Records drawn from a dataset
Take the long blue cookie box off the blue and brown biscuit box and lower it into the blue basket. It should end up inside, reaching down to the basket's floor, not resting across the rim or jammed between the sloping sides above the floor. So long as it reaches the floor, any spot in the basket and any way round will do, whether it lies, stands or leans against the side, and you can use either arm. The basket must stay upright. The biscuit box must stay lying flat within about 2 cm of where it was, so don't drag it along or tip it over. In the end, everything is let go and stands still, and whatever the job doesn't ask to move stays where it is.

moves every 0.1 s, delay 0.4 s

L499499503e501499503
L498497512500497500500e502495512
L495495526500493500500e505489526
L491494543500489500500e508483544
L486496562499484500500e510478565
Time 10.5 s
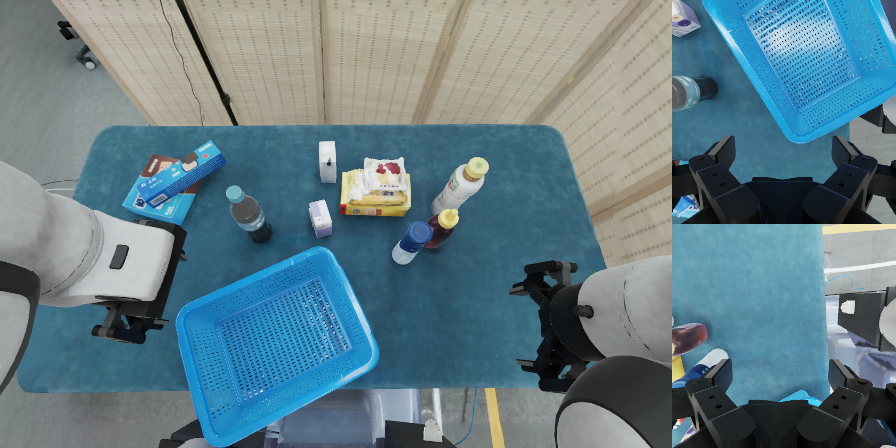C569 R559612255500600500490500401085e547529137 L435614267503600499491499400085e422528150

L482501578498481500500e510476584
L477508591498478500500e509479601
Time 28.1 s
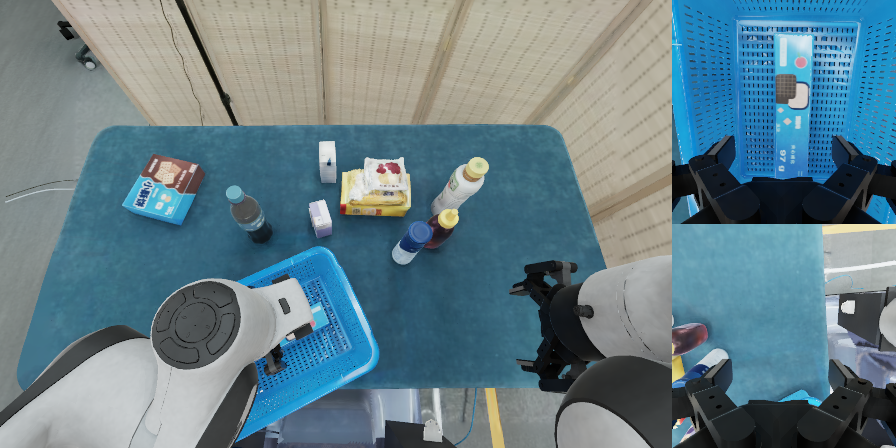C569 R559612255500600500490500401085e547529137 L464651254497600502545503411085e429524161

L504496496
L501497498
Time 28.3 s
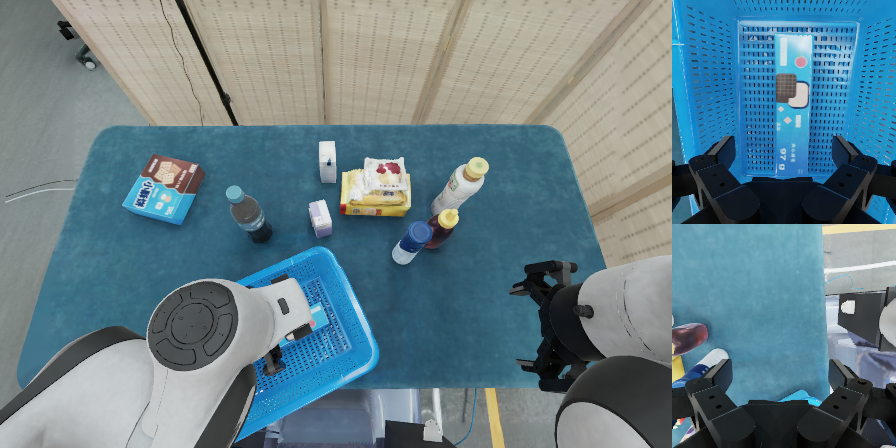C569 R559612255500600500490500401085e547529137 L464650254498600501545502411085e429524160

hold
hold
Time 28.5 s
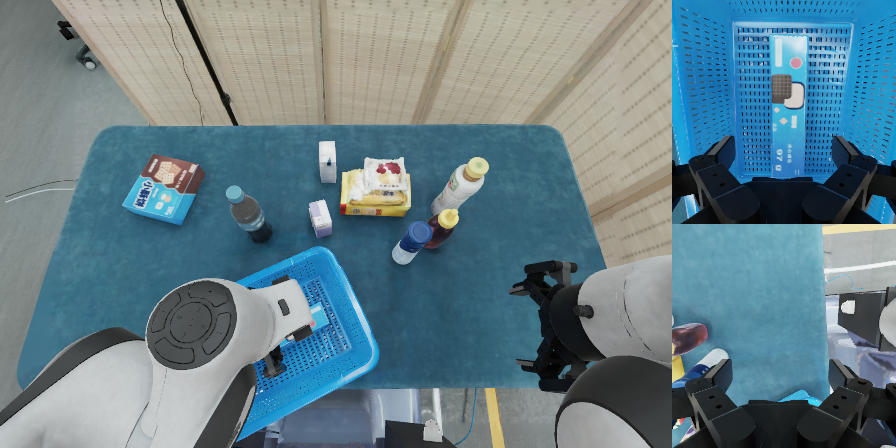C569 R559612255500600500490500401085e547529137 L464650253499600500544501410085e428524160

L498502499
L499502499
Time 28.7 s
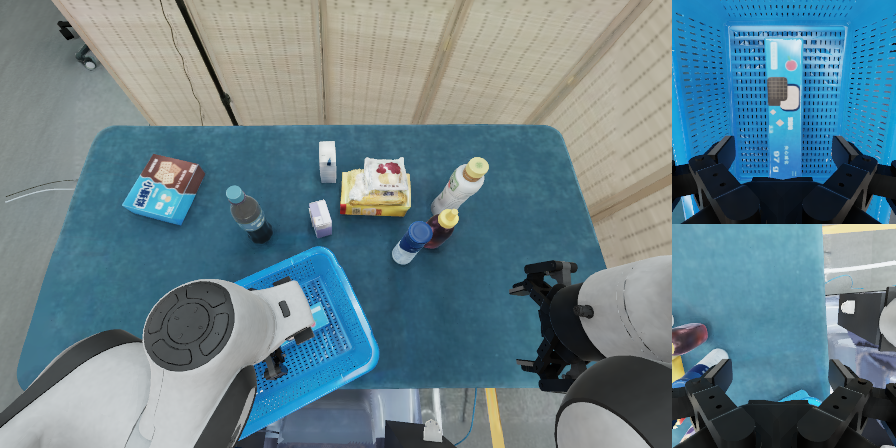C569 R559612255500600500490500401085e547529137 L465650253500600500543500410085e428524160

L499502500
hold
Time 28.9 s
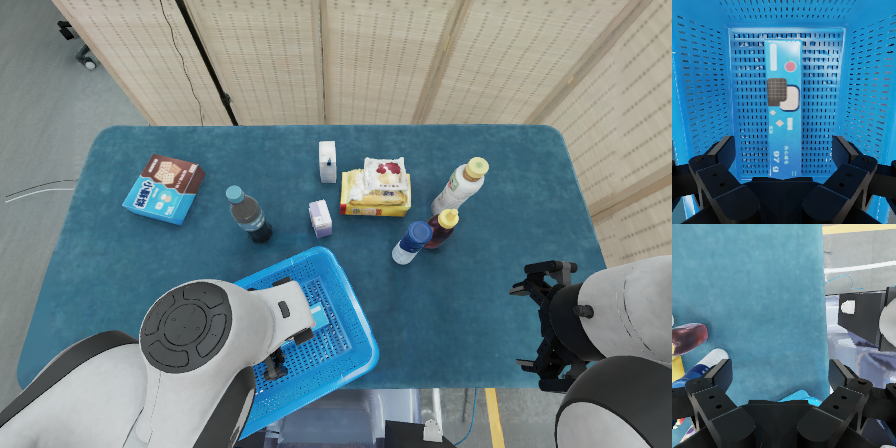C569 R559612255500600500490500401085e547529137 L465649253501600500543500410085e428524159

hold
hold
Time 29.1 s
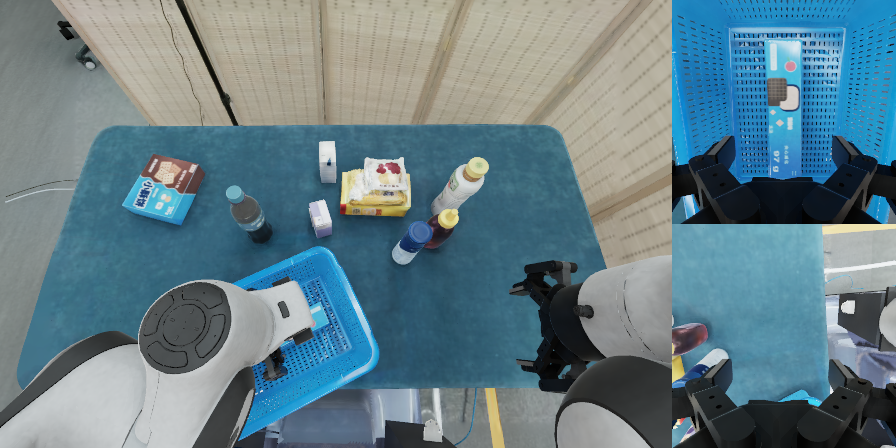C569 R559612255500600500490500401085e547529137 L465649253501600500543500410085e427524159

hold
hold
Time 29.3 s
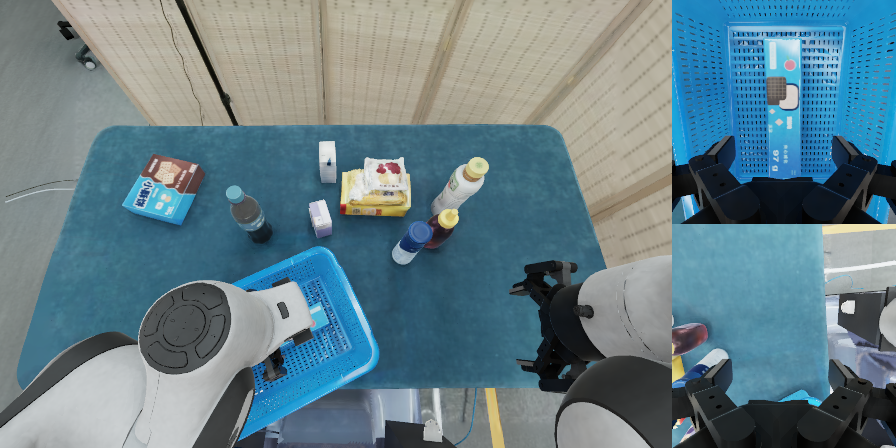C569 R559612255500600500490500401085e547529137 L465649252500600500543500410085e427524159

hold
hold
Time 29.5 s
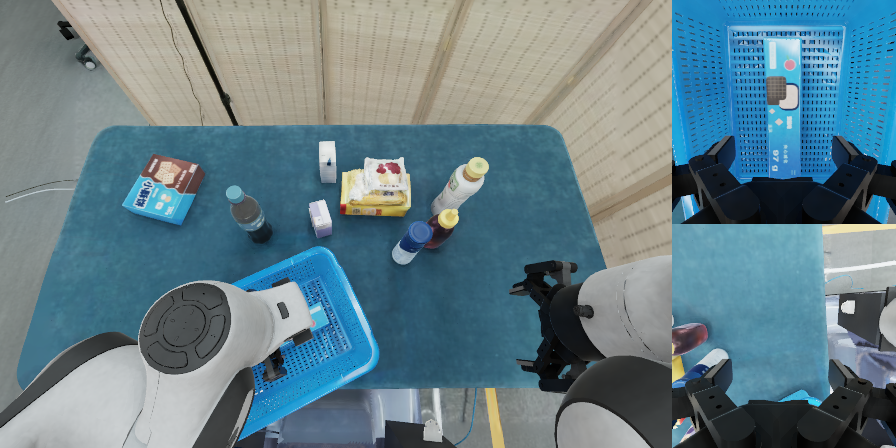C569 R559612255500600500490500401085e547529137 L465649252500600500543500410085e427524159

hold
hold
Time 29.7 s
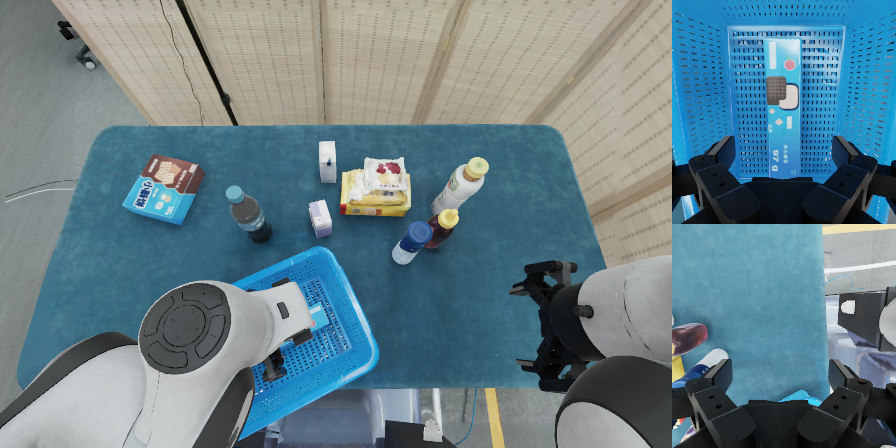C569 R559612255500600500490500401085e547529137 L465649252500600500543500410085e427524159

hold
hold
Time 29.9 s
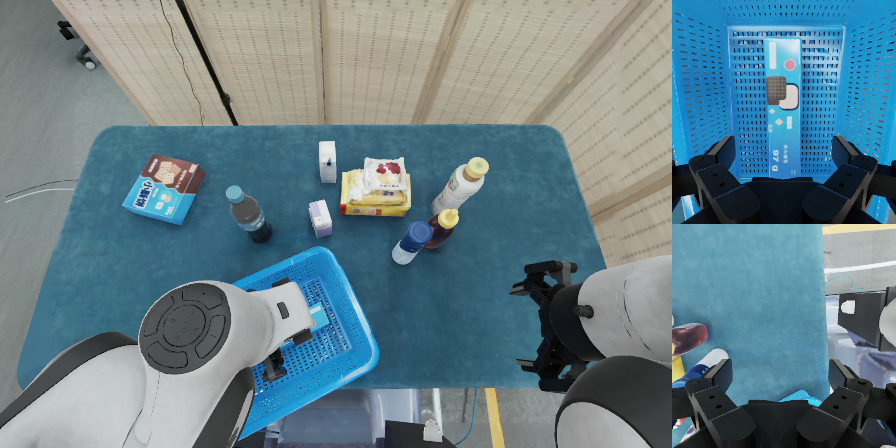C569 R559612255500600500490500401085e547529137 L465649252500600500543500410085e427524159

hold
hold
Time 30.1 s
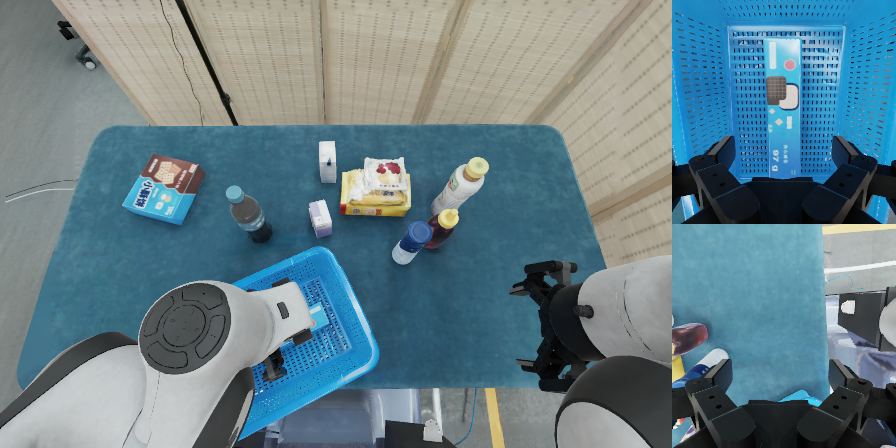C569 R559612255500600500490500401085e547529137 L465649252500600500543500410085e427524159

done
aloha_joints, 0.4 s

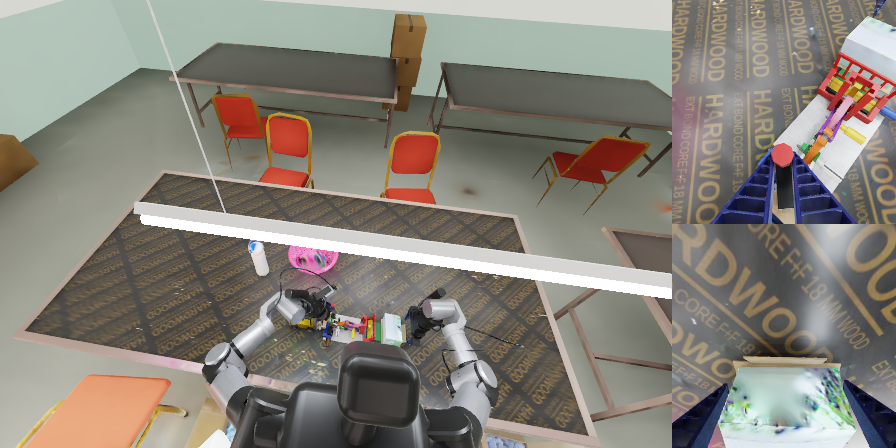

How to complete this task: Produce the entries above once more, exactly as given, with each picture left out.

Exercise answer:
Take the long blue cookie box off the blue and brown biscuit box and lower it into the blue basket. It should end up inside, reaching down to the basket's floor, not resting across the rim or jammed between the sloping sides above the floor. So long as it reaches the floor, any spot in the basket and any way round will do, whether it lies, stands or leans against the side, and you can use either arm. The basket must stay upright. The biscuit box must stay lying flat within about 2 cm of where it was, so don't drag it along or tip it over. In the end, everything is let go and stands still, and whatever the job doesn't ask to move stays where it is.

moves every 0.1 s, delay 0.4 s

L499499503e501499503
L498497512500497500500e502495512
L495495526500493500500e505489526
L491494543500489500500e508483544
L486496562499484500500e510478565
Time 10.5 s
C569 R559612255500600500490500401085e547529137 L435614267503600499491499400085e422528150

L482501578498481500500e510476584
L477508591498478500500e509479601
Time 28.1 s
C569 R559612255500600500490500401085e547529137 L464651254497600502545503411085e429524161

L504496496
L501497498
Time 28.3 s
C569 R559612255500600500490500401085e547529137 L464650254498600501545502411085e429524160

hold
hold
Time 28.5 s
C569 R559612255500600500490500401085e547529137 L464650253499600500544501410085e428524160

L498502499
L499502499
Time 28.7 s
C569 R559612255500600500490500401085e547529137 L465650253500600500543500410085e428524160

L499502500
hold
Time 28.9 s
C569 R559612255500600500490500401085e547529137 L465649253501600500543500410085e428524159

hold
hold
Time 29.1 s
C569 R559612255500600500490500401085e547529137 L465649253501600500543500410085e427524159

hold
hold
Time 29.3 s
C569 R559612255500600500490500401085e547529137 L465649252500600500543500410085e427524159

hold
hold
Time 29.5 s
C569 R559612255500600500490500401085e547529137 L465649252500600500543500410085e427524159

hold
hold
Time 29.7 s
C569 R559612255500600500490500401085e547529137 L465649252500600500543500410085e427524159

hold
hold
Time 29.9 s
C569 R559612255500600500490500401085e547529137 L465649252500600500543500410085e427524159

hold
hold
Time 30.1 s
C569 R559612255500600500490500401085e547529137 L465649252500600500543500410085e427524159

done
aloha_joints, 0.4 s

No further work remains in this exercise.